Drop dead dehydration

Drinking the proper amount of water can prevent serious health scares

Senior Sam Bates stays hydrated as she drinks water in her car. It's important for all students to stay hydrated throughout the day.

photo by Sam Bates

Senior Sam Bates stays hydrated as she drinks water in her car. It's important for all students to stay hydrated throughout the day.

Emily Cosio, Staff Reporter

For senior Sam Bates, water polo practice may have began with sprints, but it ended in agony. As she was swimming during her practice, a wincing pain was coming from lower leg, continuing to trot through the water became a struggle as Bates used the last of her energy to get out of the pool.

Throughout a person’s life, they are always told to drink eight full cups a day of water. Although it’s something seemingly everybody knows, dehydration can be life-threatening. The importance of drinking water becomes even more critical when a person has an active lifestyle, especially when it comes to living in Florida.

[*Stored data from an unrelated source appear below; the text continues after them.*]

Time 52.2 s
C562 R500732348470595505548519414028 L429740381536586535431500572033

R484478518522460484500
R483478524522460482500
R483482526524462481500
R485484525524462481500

“Through all of band camp everyone felt dehydrated because we were outside for really long periods of time,” sophomore Hannah VanHoozier said. “Some people had headaches and shortness of breath and it felt like we had no energy.”

The recommended amount of water a person should drink is half their weight in ounces. For example, if someone weighs 120 pounds, they should drink 60 ounces of water. It may sound difficult, but small adjustments to a person’s lifestyle can help them accomplish their goal. Keeping track of cups and ounces of water can be confusing, but there are many apps that record the amount of water consumed such as Daily Water Free and Carbodroid. Another way is to set timers as a reminder to drink water throughout the day.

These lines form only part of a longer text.